Verontrusting ontstond vanuit de plaatselijke gemeenten, die de studenten moesten uitnodigen voor een preekbeurt. De synode hield mensen als Kuitert, Wiersinga en Den Heyer de hand boven het hoofd. Men wilde koste wat het kost geen tucht meer. Het gevolg was een toenemende pluriformiteit en secularisering.
Stille revolutie
De stelling van Beatrice de Graaf is dat het proces van de stille revolutie al in de jaren vijftig begonnen is. De echte veranderingen deden zich pas na 1961 voor, toen een aantal hoogleraren van de vooroorlogse generatie was weggevallen. De hoogleraren Herman Ridderbos, Brillenburg Wurth en J. H. Bavinck hielden vast aan de oude gereformeerde leer, maar inspireerden de studenten onbewust wel om verder te gaan in de vernieuwing dan zij hadden gedurfd. Tussen 1961 en 1963 was er sprake van een crisisstemming vanwege het afnemend aantal studenten. In 1962 hadden zich slechts zeven studenten aangemeld. Het predikantschap was uit de gratie.
De Graaf typeert de periode van 1963 tot 1980 als ”de stille revolutie voltrokken”. Moderne theologie, oecumene, politieke kwesties als dekolonisatie en de atoombom, de democratiseringsgolf en de theologische verschuivingen binnen de Gereformeerde Kerken -de achterban van Kampen- lieten hun onuitwisbare sporen na. De verruiming van de toelatingseisen en de subsidiëring leidden tot een ongekende groei van de opleiding. In het jubileumjaar 1979 behoorde Kampen met 517 studenten tot de drie grootste theologische faculteiten in Nederland.
De jaren tachtig kenmerkten zich door maatschappelijk engagement, pleidooi voor inspraak en linkse denkbeelden (theologiestudent Kees Bakker stond zelfs op de lijst van de Communistische Partij). De kleine orthodox-evangelische groep was hiertegen niet opgewassen. Protesten vanuit de achterban hielpen niet, want de theologen in Kampen kregen immers rugdekking door de synode. De kerkelijke bestuurslichamen hadden ingestemd met wat De Graaf noemt ”de uittocht uit het huis der vaderen”.

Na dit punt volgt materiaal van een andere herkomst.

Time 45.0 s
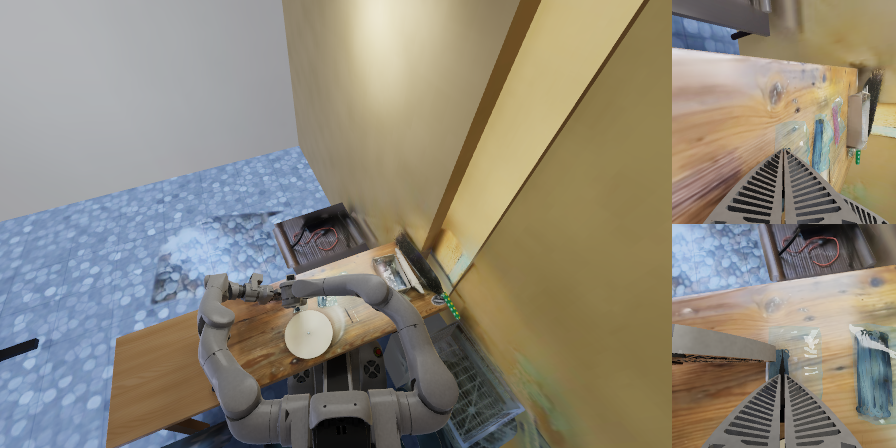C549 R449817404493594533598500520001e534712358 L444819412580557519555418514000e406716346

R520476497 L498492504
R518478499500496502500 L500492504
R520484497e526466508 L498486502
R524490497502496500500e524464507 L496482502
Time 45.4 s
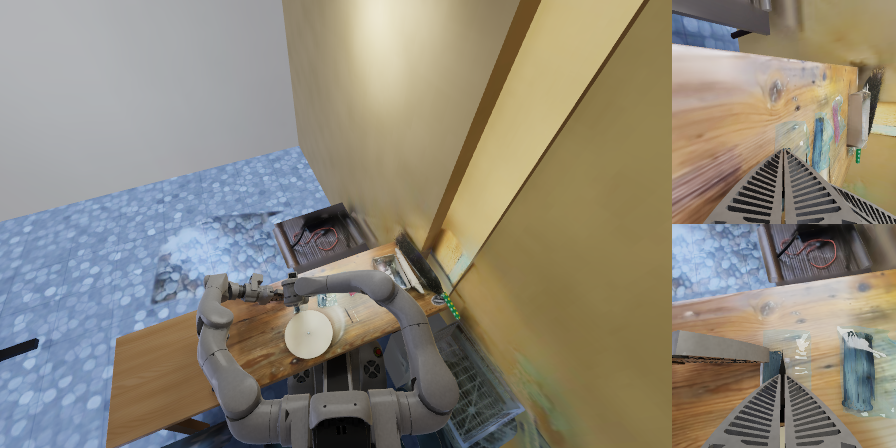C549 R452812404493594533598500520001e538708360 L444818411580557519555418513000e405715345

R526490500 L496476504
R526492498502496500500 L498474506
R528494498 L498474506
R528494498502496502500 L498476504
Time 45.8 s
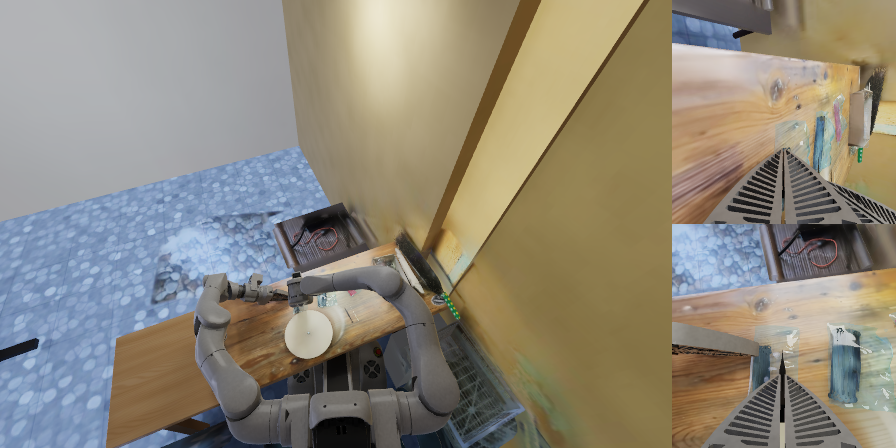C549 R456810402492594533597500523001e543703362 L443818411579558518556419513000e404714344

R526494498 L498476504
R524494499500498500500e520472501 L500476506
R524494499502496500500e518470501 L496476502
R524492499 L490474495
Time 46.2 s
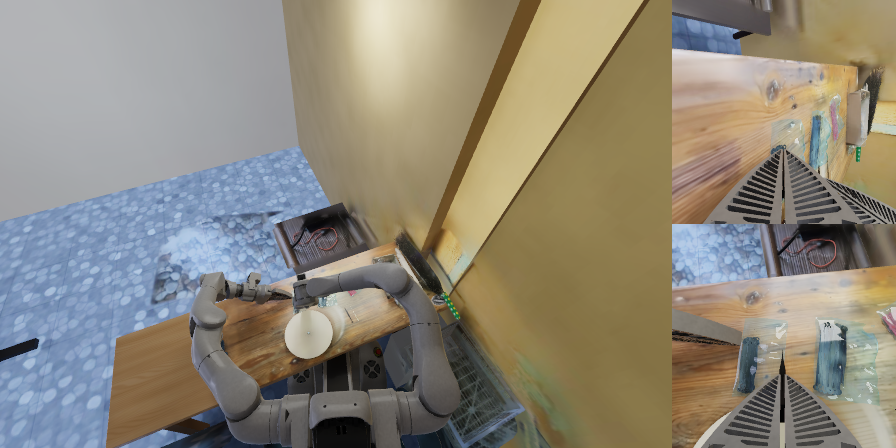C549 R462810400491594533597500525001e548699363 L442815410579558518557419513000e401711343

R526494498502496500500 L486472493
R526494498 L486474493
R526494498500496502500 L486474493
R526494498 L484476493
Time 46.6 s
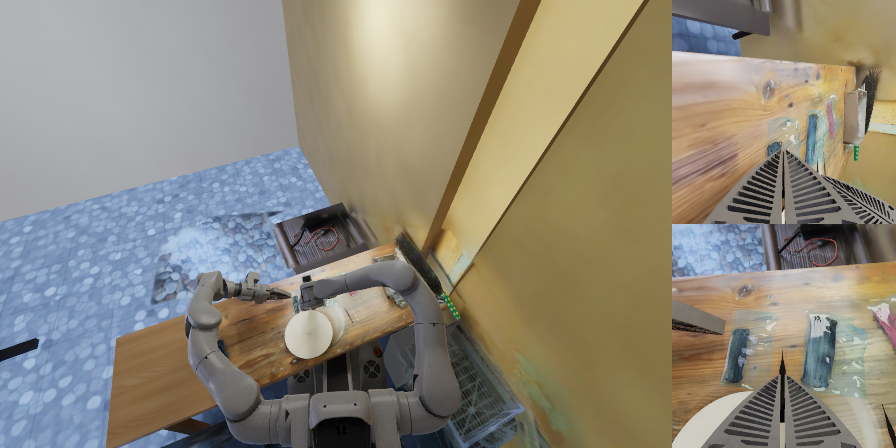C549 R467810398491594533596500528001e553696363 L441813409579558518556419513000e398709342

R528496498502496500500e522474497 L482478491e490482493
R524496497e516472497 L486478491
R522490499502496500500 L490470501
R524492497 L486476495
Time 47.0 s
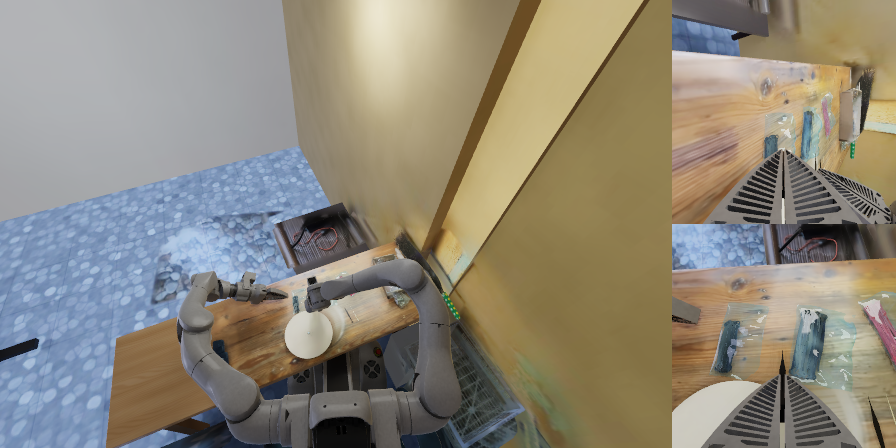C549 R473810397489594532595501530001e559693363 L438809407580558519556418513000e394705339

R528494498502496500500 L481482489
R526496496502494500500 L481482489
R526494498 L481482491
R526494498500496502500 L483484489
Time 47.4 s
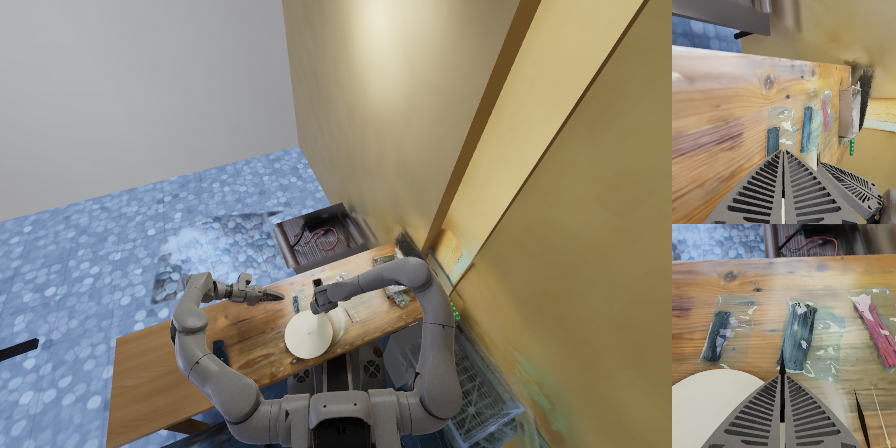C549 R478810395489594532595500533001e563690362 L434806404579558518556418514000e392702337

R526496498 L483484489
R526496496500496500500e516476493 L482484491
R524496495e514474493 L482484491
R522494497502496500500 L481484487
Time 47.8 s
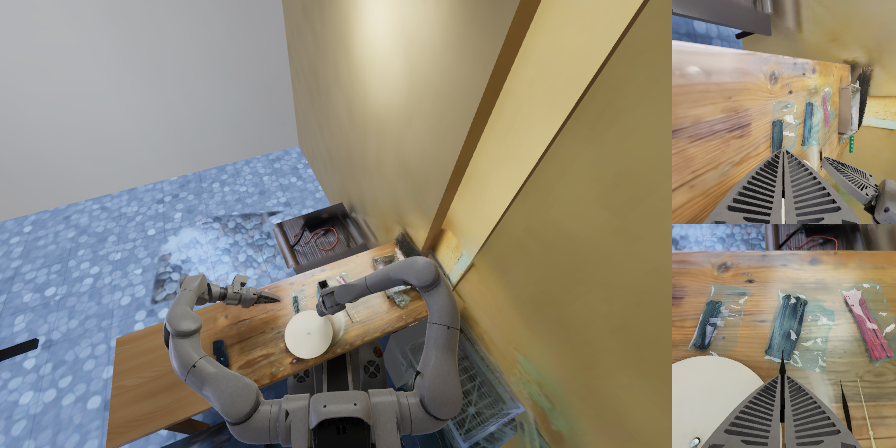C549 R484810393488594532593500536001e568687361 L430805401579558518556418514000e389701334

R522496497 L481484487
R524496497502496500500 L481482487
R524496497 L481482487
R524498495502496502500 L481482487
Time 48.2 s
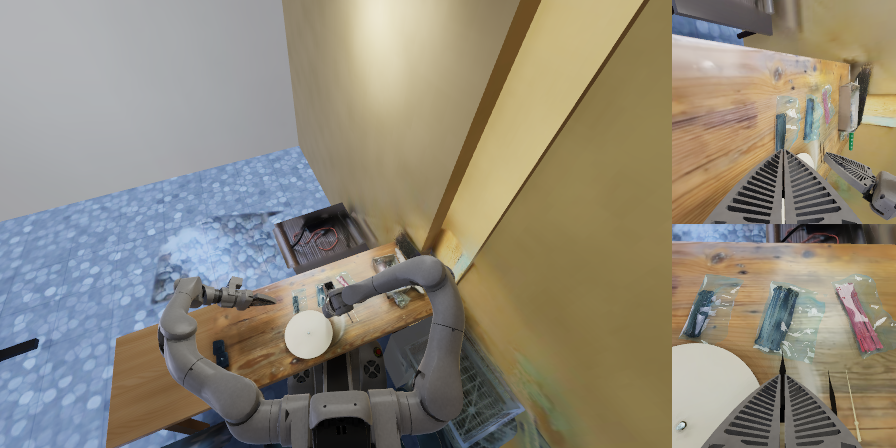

De Kamper dogmaticus J. T. Bakker (van 1967 tot 1988 hoogleraar) liet zijn bezorgdheid horen over de toenemende desintegratie van kerk en theologie. „Ik weet echt bijna geen ketterij meer te bedenken, die je nu nog zou moeten uithalen om voor de synode geciteerd te worden. Men zou vermoedelijk zeggen: Dat is interessant. Wilt u dat eens nader uitwerken?”
Levendig boek
Het boek leest vlot, is in een heldere stijl geschreven en goed gedocumenteerd. Het is ook objectief geschreven, zonder een waardeoordeel te geven over allerlei nieuwe theologische ontwikkelingen die zich in de twintigste eeuw voordeden. Wat heeft 150 jaar theologie in Kampen opgeleverd? De Graaf schrijft in haar slotwoord: „Professionalisering en wetenschappelijke vrijheid zijn niet genoeg om de relevantie en de aantrekkingskracht van de universiteit te waarborgen. Betrokkenheid op de kerk en continuïteit van de geloofsleer zijn eveneens onmisbaar.”
Zij geeft hiermee de kern én de levensvatbaarheid van de opleiding treffend weer. Ook de hoogleraren zelf kwamen tot de conclusie dat een eenvormige identiteit in kerk en theologie onmisbaar was. Het conflict rond Den Heyer liet volgens De Graaf zien dat het klassieke dogma van de verzoening voor veel kerkleden onopgeefbaar was. Maar evenzeer moet gezegd worden dat veel hoogleraren, studenten en ook de synode zich hebben laten meevoeren met de theologische mode van de tijd.
Lezing van het boek onderstreept de altijddurende spanning tussen enerzijds het orthodox-gereformeerde erfgoed te bewaren en anderzijds kritisch en open te blijven reageren op nieuwe ontwikkelingen. Het pand bewaren én alle dingen beproeven blijft een lastige maar wel noodzakelijke uitdaging voor de theologie. In Kampen is dit ondernemen in sommige perioden behoorlijk mislukt.